He breathed deeply and the moonlight that shone so bright in his eyes trailed down his face. Glistening tracks stood out in the shadows. When his breath hitched neither of us said anything. When it didn't happen again I knew he was still holding back.
"You're not a fraud," I said into the silence.
There are moments in life, sometimes brief and sometimes drawn out, that stand out from everything else. They're the ones that you just know will stick with you for the rest of your days. I never used to be good at spotting them because you can't live in the moment when all of them were about surviving.
But I started to learn.
That moment between me and Bruce, all the words that led up to it and the minutes he took to finally allow himself to feel what was bubbling away under the surface, was one of them.
10 March 2021
Hi Tom,
I hate stepping out of my shadows. Even after all these years of Avenger affiliation they're where I find my comfort and strength. I can appear in front of cameras and manipulate a room full of politicians and bring the fight to the streets of a city, but stick me in shadows and I'll do my best work.
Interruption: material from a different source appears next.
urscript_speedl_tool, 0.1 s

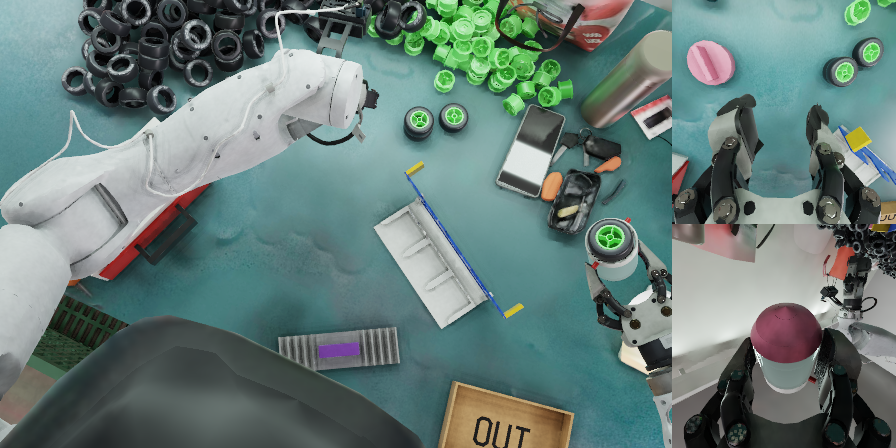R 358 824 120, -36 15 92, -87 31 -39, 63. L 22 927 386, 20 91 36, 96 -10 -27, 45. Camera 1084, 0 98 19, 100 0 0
I step out of them only when necessary because stepping back in gets harder with every bit of exposure. And those rare moments came as a conscious choice because it was needed. So imagine my fury when I'm pulled from the protections of the shadows for nothing more than gossip.
Either the snap-happy tourists outside the WOOPS building in the city weren't just tourists or one of them recognised me and sold their photos for some quick cash. The photos have since been splashed across the internet and a few print outlets, each accompanied by an article as speculative as the last.
In amongst the lazy journalism and not-so-veiled insults about the way I looked was an accusation that fuelled a fire I hadn't felt for a long time. The anger flashed through my veins, so hot they ached with the burn of it for hours after it had died down.
A claim that all the Avengers had done since Thanos was enjoy downtime.
The comment was so throwaway I doubt most people would have noticed they'd read it, yet it still would have burrowed into their subconscious and laid a rotten foundation from which to view the team.
The idea that they weren't doing anything when they were the busiest they'd ever been had me seeing so much red I spent half the day in the gym.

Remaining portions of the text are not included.